Table 8 qPCR primer for detecting silencing effect of target gene
6. Rhododendron heat-resistant gene function detection
The azalea which is successfully infected is placed in an intelligent illumination incubator and is cultivated for 7 days under the conditions of 25 ℃/17 ℃ (day 12h and night 12 h), according to the pre-experiment treatment in the earlier stage, the photosynthesis and chlorophyll fluorescence of azalea leaves with stress temperature of 30 ℃, 35 ℃ and 40 ℃ are changed, but the change is obvious when the temperature is high temperature stress is 40 ℃, so the high temperature stress temperature selected in the heat resistance gene function verification test of the azalea is 40 ℃.

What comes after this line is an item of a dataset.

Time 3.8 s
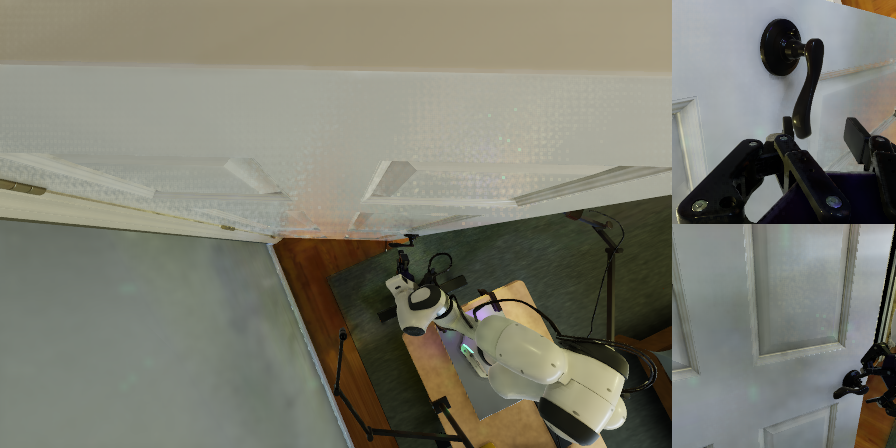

High temperature stress treatment was performed by simulating natural high temperature conditions at day 7 of culture, setting stress temperature at 40deg.C/32deg.C (day 12 h/night 12 h), and setting 3 replicates for each group of treatment with 25deg.C/17deg.C (day 12 h/night 12 h) as control group, each replicate for 5 plants. Except for different setting temperatures, other conditions of the test group are kept consistent, and the illumination intensity is 600 mu molm -2 s -1 The temperature is set as follows: 22 ℃/18 ℃ (day 16 h/night 8 h), air relative humidity of 75%, and relative water content of the cultivation substrate soil of 80%. The soil moisture change is concerned at all times during the treatment period, and watering is carried out in time, so that the influence of water stress on the data authenticity caused by water shortage is prevented. After stress 5d, selecting 3 rd-4 th layer of leaves (non-in-vitro) under the top leaves of the new shoots of the azalea, measuring indexes such as chlorophyll fluorescence, after the measurement is finished, taking part of samples, quick freezing by liquid nitrogen, quickly storing in an ultralow temperature refrigerator at-80 ℃, and subsequently measuring for fluorescence quantitative tests (high-temperature stress is continuously carried out in an artificial incubator, and part of azalea leaves are wilted in a dry state at 6-7 d, so that 5d measurement after stress is selected).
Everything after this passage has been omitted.